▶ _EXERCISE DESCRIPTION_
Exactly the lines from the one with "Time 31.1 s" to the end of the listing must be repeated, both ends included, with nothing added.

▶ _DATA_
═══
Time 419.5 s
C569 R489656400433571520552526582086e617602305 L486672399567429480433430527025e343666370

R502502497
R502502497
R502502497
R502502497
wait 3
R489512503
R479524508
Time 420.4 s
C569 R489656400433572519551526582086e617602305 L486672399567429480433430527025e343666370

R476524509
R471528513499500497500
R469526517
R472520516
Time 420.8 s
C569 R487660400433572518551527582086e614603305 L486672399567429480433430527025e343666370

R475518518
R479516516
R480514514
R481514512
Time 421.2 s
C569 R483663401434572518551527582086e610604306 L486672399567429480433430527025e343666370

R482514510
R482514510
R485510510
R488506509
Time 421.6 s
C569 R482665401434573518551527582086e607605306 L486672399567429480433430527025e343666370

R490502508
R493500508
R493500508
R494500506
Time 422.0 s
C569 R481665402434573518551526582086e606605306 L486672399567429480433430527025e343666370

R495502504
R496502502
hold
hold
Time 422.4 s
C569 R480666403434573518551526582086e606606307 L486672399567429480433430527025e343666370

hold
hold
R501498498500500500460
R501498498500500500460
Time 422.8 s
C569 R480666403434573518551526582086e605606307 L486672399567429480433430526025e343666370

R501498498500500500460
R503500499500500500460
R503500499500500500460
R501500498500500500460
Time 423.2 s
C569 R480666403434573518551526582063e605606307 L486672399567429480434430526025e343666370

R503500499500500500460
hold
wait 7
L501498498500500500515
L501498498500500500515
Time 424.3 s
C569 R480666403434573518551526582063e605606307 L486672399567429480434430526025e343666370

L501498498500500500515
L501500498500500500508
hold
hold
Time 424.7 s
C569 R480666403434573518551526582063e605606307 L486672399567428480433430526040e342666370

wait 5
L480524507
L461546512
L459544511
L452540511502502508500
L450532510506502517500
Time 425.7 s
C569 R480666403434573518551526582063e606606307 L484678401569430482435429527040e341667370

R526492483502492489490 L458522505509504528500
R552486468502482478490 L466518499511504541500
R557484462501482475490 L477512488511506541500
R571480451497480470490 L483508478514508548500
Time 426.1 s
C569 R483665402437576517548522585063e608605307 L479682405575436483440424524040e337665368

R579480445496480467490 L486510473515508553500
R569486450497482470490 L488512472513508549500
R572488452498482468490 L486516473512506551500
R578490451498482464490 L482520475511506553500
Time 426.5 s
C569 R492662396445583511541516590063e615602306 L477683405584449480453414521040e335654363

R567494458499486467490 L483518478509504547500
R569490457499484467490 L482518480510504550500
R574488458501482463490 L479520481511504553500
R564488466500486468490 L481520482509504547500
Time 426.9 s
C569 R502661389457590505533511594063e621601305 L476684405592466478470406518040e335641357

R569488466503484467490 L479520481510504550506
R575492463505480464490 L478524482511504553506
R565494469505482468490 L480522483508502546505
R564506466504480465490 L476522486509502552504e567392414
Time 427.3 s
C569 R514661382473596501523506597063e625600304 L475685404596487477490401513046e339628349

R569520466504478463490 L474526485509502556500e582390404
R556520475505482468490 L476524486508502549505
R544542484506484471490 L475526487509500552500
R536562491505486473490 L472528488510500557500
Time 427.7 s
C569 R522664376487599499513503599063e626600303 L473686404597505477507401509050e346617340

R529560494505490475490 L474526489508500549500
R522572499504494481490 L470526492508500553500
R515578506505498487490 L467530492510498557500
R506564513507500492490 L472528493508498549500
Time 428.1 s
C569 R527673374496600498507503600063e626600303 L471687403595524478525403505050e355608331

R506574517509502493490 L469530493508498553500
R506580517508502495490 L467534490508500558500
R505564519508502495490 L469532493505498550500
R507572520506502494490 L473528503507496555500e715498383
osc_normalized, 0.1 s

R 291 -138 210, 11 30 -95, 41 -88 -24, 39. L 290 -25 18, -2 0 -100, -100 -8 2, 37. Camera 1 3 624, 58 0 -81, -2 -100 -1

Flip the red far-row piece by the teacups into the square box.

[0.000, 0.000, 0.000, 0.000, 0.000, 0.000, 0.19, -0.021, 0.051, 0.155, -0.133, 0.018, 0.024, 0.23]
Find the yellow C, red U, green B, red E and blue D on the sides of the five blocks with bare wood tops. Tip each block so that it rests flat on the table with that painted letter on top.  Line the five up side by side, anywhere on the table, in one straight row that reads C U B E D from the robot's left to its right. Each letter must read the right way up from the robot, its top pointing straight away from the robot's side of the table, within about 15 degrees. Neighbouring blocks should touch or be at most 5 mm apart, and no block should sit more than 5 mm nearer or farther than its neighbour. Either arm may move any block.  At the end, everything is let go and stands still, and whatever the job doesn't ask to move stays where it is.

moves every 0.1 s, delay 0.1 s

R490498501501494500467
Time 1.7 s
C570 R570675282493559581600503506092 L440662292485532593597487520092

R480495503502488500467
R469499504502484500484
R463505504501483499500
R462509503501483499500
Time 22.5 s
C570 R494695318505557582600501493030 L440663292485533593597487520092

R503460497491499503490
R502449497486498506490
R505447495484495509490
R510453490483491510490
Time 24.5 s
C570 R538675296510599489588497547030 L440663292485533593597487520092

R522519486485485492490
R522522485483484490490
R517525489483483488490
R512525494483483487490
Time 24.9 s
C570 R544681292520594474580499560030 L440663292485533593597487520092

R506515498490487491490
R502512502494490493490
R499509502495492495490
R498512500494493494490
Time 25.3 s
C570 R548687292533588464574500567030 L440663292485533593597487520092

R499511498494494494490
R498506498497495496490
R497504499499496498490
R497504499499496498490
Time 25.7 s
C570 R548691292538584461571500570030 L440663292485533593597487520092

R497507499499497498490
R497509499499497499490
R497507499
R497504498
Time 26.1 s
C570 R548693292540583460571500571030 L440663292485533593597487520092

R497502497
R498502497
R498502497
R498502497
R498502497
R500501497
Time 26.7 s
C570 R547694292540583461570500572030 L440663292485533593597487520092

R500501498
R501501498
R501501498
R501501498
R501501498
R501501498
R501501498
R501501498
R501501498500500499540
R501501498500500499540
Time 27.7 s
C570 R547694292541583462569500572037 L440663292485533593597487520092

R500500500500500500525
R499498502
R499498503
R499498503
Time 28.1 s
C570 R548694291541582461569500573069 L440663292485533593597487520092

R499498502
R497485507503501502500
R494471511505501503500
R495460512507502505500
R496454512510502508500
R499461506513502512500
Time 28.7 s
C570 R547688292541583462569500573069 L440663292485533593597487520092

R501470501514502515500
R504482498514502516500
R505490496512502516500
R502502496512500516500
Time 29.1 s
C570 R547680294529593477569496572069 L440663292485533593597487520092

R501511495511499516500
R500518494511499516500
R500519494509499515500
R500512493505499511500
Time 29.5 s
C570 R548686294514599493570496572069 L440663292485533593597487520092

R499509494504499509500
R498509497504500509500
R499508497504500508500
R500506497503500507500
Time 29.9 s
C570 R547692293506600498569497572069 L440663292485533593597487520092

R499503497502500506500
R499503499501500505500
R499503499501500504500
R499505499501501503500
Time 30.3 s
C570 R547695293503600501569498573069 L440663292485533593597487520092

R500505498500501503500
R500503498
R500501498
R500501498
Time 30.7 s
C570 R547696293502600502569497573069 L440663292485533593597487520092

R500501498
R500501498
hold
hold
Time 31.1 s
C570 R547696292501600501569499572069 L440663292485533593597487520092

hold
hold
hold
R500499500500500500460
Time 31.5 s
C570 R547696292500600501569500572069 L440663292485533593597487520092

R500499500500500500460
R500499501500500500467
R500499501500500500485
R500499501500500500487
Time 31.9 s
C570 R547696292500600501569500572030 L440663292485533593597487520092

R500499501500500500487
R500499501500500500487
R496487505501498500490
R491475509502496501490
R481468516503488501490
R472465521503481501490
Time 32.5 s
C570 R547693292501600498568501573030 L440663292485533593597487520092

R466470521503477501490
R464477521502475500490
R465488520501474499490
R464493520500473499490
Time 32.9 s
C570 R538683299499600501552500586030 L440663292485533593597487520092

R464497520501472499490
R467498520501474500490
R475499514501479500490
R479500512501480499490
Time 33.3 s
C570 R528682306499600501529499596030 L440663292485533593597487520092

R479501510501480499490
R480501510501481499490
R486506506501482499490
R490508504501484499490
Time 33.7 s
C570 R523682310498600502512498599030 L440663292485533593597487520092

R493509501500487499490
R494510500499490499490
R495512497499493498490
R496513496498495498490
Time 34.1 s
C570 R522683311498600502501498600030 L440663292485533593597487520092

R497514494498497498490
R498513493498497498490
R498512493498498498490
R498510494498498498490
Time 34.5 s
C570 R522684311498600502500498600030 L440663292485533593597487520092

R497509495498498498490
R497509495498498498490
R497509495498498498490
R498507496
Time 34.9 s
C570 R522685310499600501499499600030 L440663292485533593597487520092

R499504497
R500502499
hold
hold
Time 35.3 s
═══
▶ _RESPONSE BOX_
Time 31.1 s
C570 R547696292501600501569499572069 L440663292485533593597487520092

hold
hold
hold
R500499500500500500460
Time 31.5 s
C570 R547696292500600501569500572069 L440663292485533593597487520092

R500499500500500500460
R500499501500500500467
R500499501500500500485
R500499501500500500487
Time 31.9 s
C570 R547696292500600501569500572030 L440663292485533593597487520092

R500499501500500500487
R500499501500500500487
R496487505501498500490
R491475509502496501490
R481468516503488501490
R472465521503481501490
Time 32.5 s
C570 R547693292501600498568501573030 L440663292485533593597487520092

R466470521503477501490
R464477521502475500490
R465488520501474499490
R464493520500473499490
Time 32.9 s
C570 R538683299499600501552500586030 L440663292485533593597487520092

R464497520501472499490
R467498520501474500490
R475499514501479500490
R479500512501480499490
Time 33.3 s
C570 R528682306499600501529499596030 L440663292485533593597487520092

R479501510501480499490
R480501510501481499490
R486506506501482499490
R490508504501484499490
Time 33.7 s
C570 R523682310498600502512498599030 L440663292485533593597487520092

R493509501500487499490
R494510500499490499490
R495512497499493498490
R496513496498495498490
Time 34.1 s
C570 R522683311498600502501498600030 L440663292485533593597487520092

R497514494498497498490
R498513493498497498490
R498512493498498498490
R498510494498498498490
Time 34.5 s
C570 R522684311498600502500498600030 L440663292485533593597487520092

R497509495498498498490
R497509495498498498490
R497509495498498498490
R498507496
Time 34.9 s
C570 R522685310499600501499499600030 L440663292485533593597487520092

R499504497
R500502499
hold
hold
Time 35.3 s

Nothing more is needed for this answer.